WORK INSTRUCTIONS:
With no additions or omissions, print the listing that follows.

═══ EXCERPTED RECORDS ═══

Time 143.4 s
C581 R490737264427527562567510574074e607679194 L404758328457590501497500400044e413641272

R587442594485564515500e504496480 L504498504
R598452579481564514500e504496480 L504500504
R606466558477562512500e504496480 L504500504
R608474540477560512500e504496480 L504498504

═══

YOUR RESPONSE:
Time 143.4 s
C581 R490737264427527562567510574074e607679194 L404758328457590501497500400044e413641272

R587442594485564515500e504496480 L504498504
R598452579481564514500e504496480 L504500504
R606466558477562512500e504496480 L504500504
R608474540477560512500e504496480 L504498504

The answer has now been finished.